I was one of the close voters. I thought it was a really interesting question. However, any way I stack it up, it seems to me that it belongs somewhere else.
Let's start with asking about analyzing academic articles with literary methods. And we should be specific here: it's a scientific article. In my view, this is a non-starter, simply being a question of using the wrong tools for the job. Scientific papers are just not written to have literary value and they should present no ambiguity. Any to be found in them is the result of poor authorship, nothing more. You might as well ask whether it's okay to analyse a list of ingredients on the side of a food can with literary techniques.
Moving on to this exact instance, I'm not even sure that "literary methods" is what you're asking for here. You're asking "why" Turing put this ambiguity in his paper. There is no need to turn to literary methods to do this, and many answers have not. This is a question about the history of Turing's work and that is reflected in the answers it has received.

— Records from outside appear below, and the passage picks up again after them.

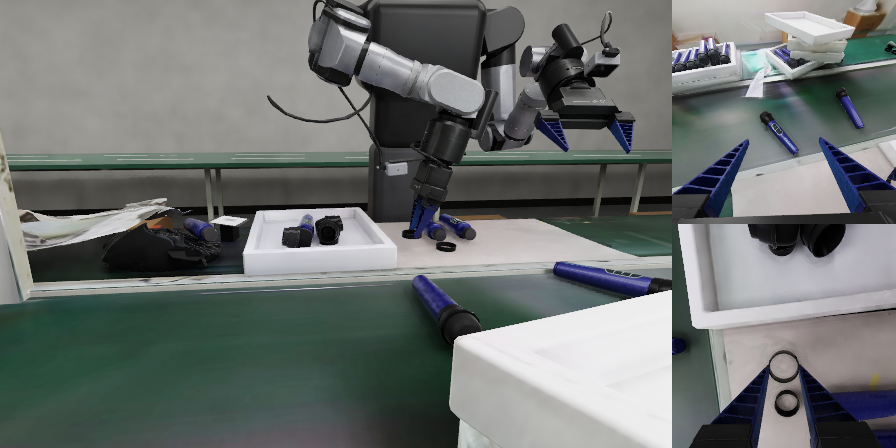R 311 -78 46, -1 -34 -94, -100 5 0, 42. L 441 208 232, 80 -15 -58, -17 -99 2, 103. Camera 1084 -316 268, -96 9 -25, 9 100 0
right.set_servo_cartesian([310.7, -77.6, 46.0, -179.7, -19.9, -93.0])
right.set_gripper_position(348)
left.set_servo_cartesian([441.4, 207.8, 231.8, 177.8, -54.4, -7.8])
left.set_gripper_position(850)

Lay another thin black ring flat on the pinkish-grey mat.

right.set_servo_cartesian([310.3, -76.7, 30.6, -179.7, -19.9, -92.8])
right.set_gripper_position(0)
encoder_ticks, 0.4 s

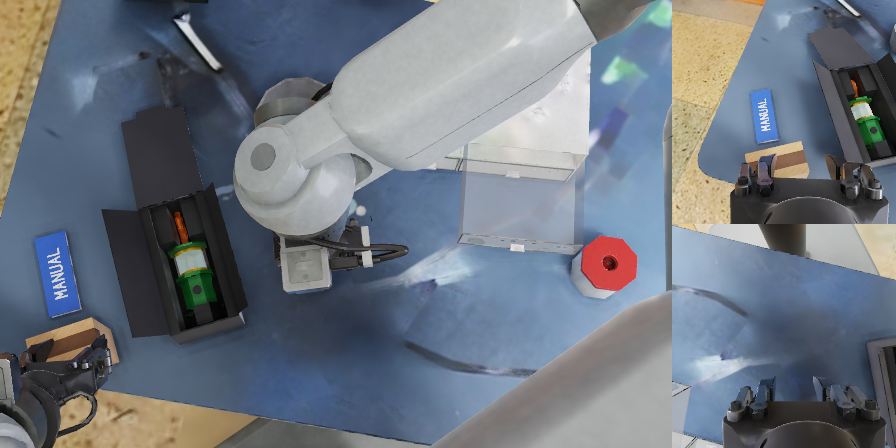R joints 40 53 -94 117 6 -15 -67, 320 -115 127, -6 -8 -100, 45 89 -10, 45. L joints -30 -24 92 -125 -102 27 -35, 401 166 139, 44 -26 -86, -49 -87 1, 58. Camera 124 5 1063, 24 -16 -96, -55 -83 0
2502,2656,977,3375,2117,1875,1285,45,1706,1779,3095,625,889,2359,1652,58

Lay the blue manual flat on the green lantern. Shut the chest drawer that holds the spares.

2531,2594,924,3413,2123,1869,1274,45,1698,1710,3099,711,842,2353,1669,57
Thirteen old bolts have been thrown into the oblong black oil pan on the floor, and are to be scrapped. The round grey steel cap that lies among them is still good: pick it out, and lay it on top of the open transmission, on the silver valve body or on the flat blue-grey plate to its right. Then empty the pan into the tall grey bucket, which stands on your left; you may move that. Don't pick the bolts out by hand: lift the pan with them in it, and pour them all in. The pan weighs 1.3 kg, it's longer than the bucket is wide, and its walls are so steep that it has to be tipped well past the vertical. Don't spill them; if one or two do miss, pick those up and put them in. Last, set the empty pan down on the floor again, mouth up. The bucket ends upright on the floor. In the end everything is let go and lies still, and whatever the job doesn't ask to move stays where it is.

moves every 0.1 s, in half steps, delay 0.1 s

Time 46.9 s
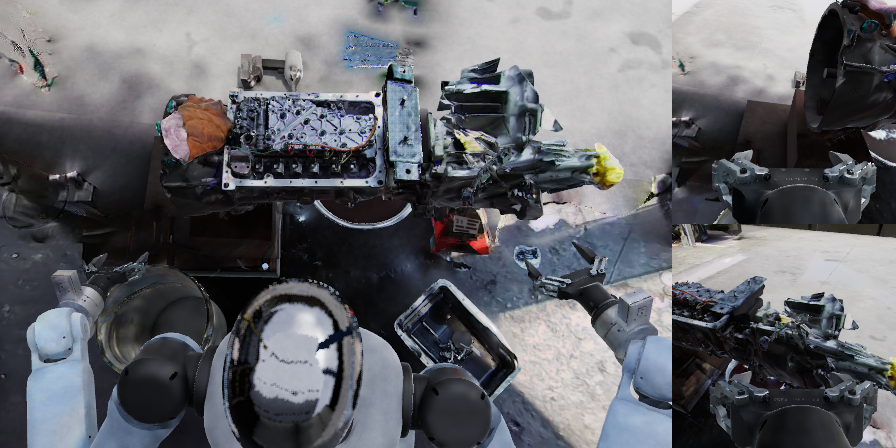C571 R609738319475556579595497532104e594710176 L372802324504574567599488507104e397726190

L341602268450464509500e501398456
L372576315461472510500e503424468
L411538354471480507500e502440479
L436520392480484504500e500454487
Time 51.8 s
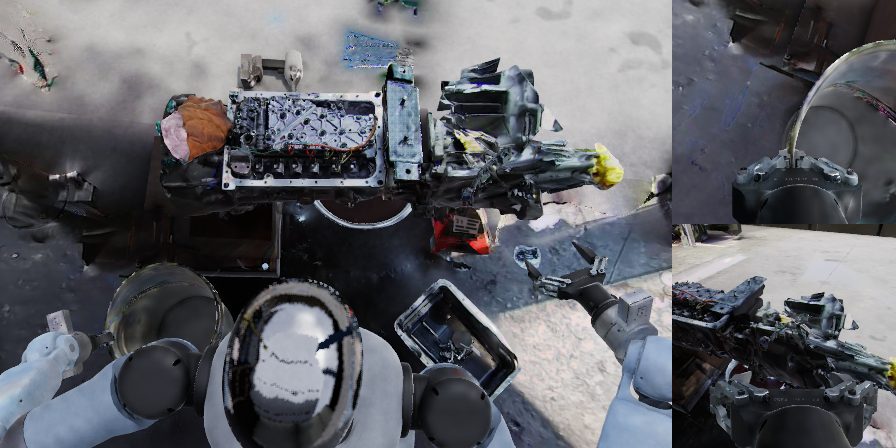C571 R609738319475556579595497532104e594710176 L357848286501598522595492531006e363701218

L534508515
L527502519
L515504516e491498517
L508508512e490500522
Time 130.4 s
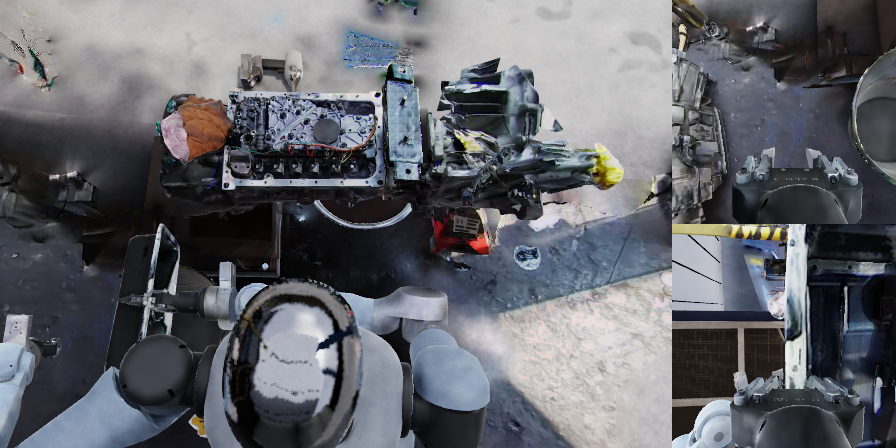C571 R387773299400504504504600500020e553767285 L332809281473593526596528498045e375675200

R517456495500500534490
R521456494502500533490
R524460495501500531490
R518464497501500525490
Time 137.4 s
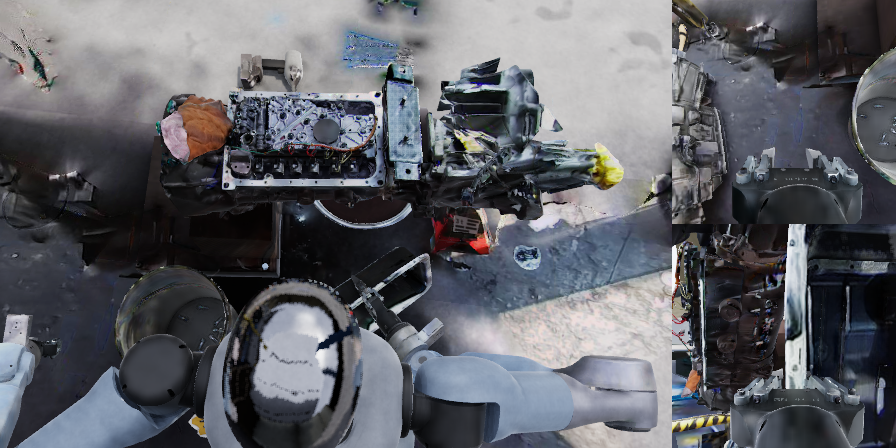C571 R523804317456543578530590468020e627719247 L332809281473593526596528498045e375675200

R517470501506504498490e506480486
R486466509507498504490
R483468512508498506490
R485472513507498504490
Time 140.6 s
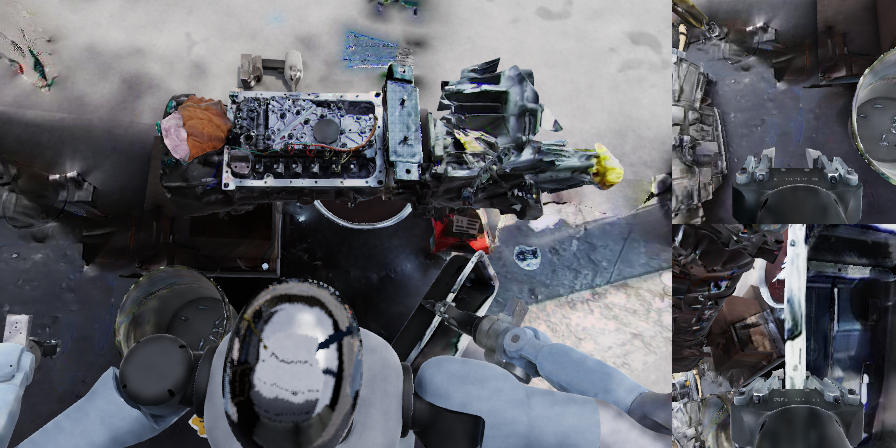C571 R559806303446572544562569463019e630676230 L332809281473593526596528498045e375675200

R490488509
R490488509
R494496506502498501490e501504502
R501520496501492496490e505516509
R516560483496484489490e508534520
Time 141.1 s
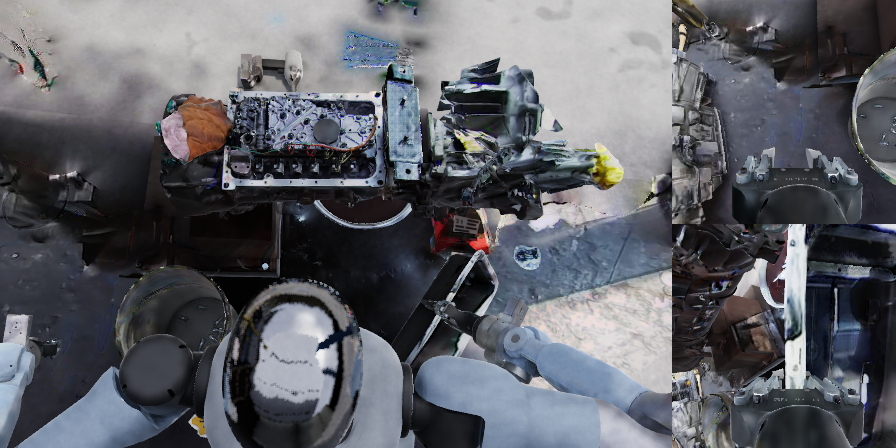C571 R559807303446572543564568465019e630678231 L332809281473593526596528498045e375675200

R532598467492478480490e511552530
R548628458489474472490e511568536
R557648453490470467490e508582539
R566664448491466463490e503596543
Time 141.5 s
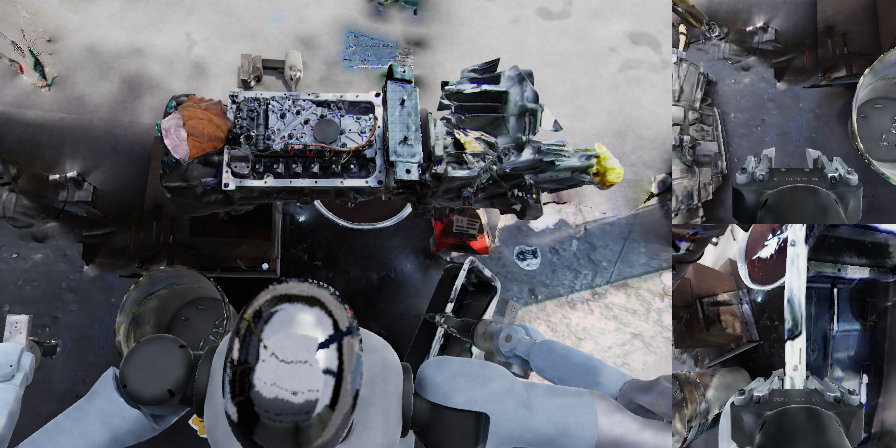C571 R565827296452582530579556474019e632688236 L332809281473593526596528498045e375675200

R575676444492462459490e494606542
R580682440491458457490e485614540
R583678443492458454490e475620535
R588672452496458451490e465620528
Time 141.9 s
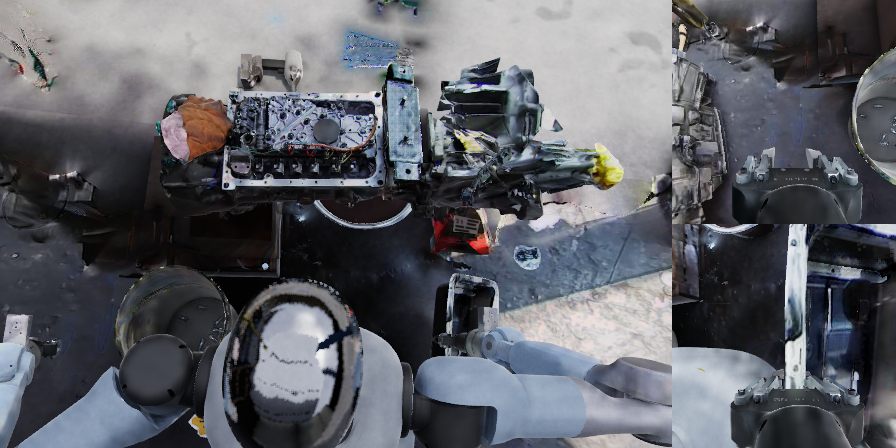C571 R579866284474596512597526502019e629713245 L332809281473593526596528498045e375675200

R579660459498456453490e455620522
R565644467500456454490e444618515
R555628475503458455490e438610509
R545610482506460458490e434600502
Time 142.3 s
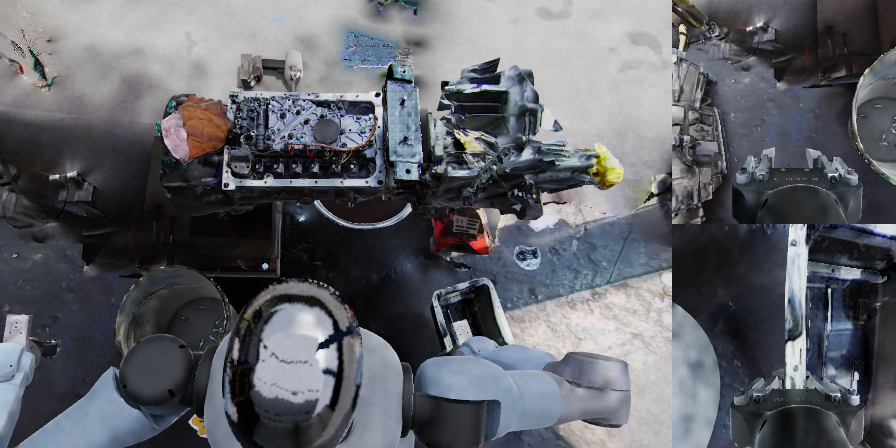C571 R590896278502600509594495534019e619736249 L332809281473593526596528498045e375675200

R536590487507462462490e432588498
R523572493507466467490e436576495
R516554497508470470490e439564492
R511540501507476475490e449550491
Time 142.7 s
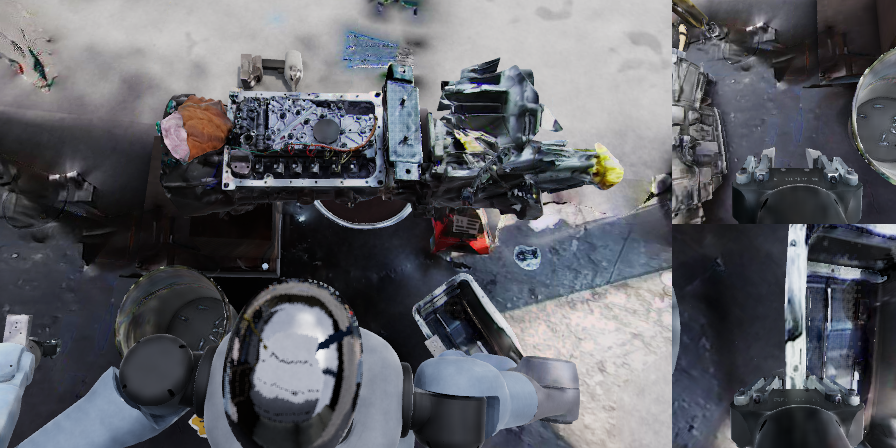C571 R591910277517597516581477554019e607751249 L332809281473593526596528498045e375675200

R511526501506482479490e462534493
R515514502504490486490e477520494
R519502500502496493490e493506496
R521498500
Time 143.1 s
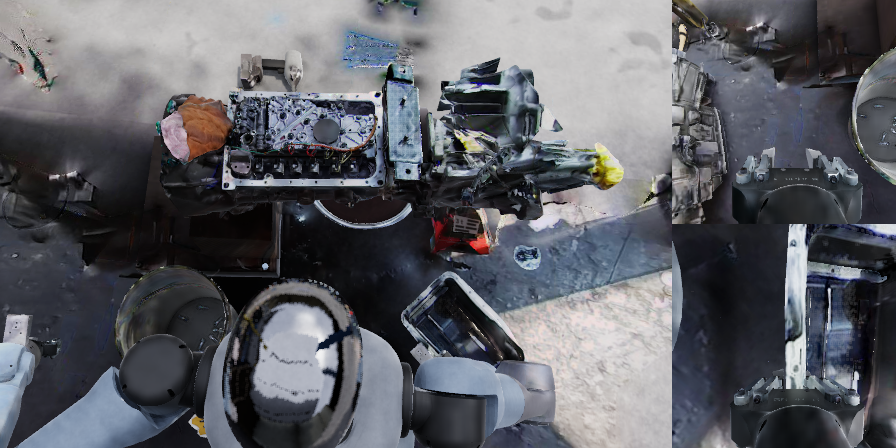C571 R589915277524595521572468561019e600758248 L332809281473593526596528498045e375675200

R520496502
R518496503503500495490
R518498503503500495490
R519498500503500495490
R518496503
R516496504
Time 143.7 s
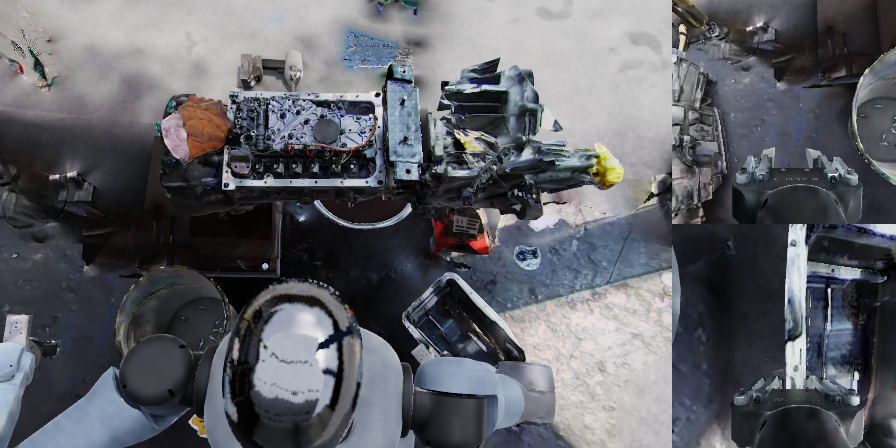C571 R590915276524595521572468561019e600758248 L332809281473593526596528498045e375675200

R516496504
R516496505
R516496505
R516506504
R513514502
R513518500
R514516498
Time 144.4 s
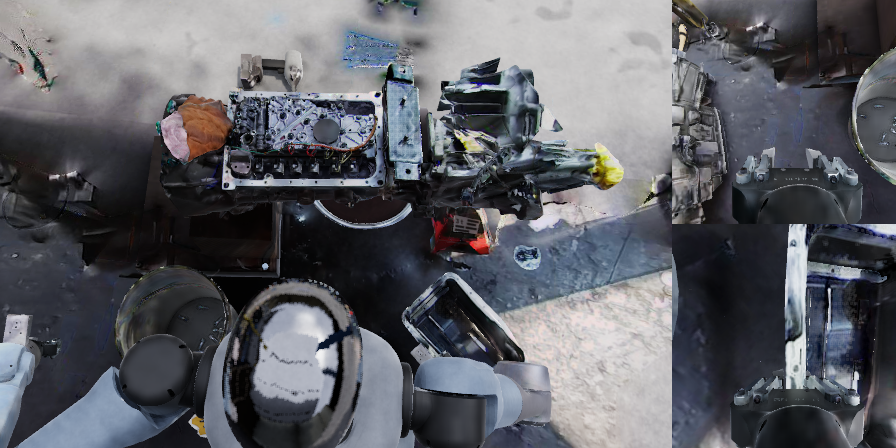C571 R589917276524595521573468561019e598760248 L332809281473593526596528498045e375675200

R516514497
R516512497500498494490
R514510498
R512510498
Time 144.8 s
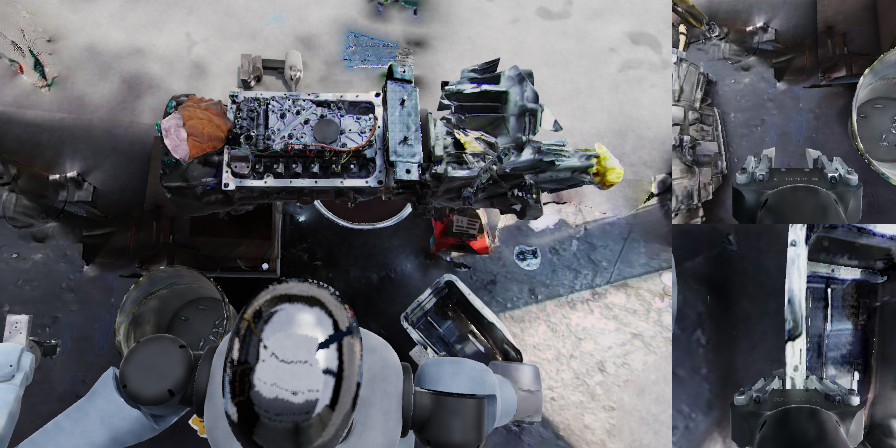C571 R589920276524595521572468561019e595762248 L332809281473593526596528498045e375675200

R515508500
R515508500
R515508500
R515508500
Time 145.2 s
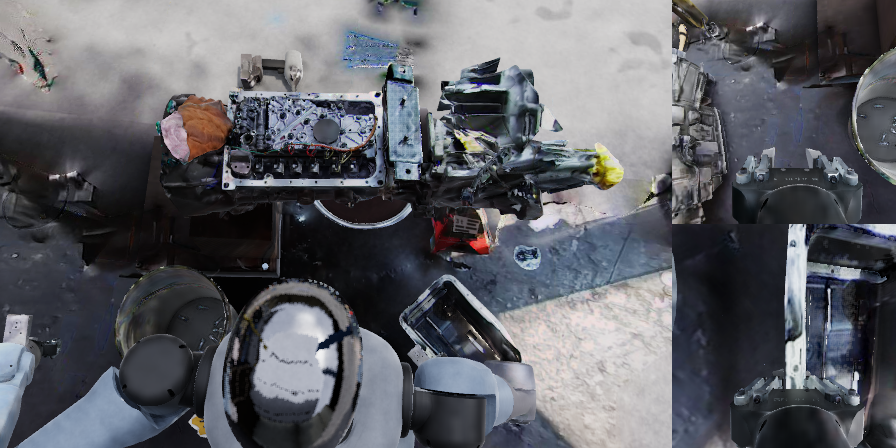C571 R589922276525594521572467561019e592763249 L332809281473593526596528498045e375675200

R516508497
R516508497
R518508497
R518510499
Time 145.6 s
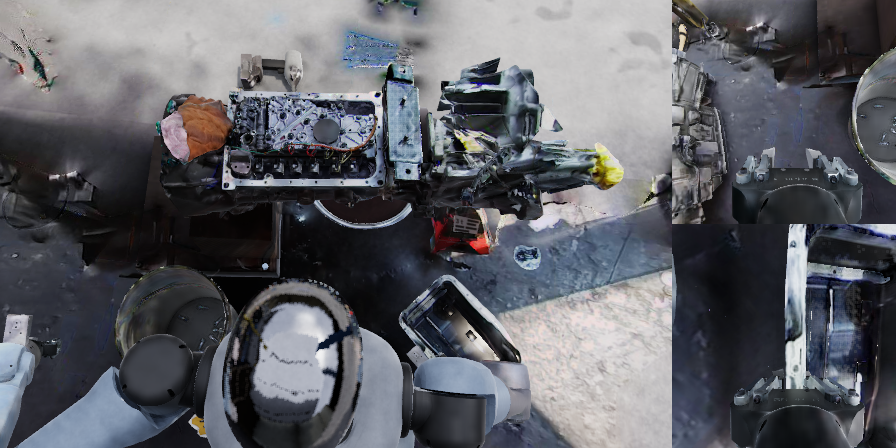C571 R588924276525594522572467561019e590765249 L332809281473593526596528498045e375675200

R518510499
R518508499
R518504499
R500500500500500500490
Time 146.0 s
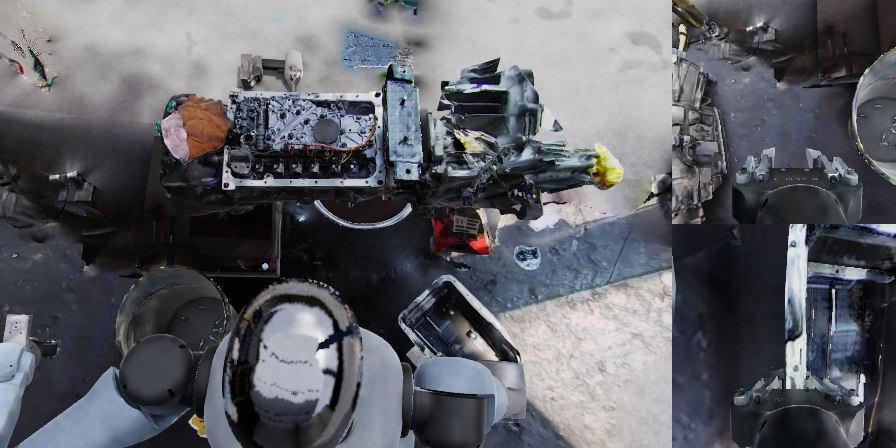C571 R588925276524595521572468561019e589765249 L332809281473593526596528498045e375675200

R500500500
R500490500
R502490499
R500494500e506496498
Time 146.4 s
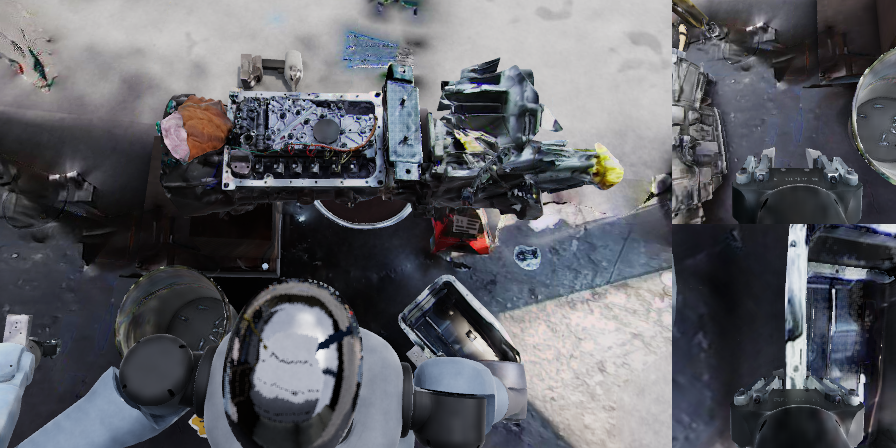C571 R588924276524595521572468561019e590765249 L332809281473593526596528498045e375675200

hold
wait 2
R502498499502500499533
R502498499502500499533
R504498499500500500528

Next, let's consider whether we should consider it in terms how language impacts the scientific method. This is a very interesting field of study and one that's close to my own heart. However, academic treat this discipline very squarely as one of Sociology and Philosophy. There are of course links between social science, philosophy and literature, and authors like Derrida have contributed across all three fields. But most in the field belong to University Philosophy and Social Science departments and would agree that's where this subject belongs. There are already SE sites for those.
Finally, what if we're looking at this as a matter of ambiguous language in a scientific paper, trying to get to the bottom of what an author actually indented? In that case I would argue you were better off consulting experts in the same academic field. There are multiple SE sites dealing with computer science, and one each for the physical sciences.
Questions like this are good questions. But just not for this SE.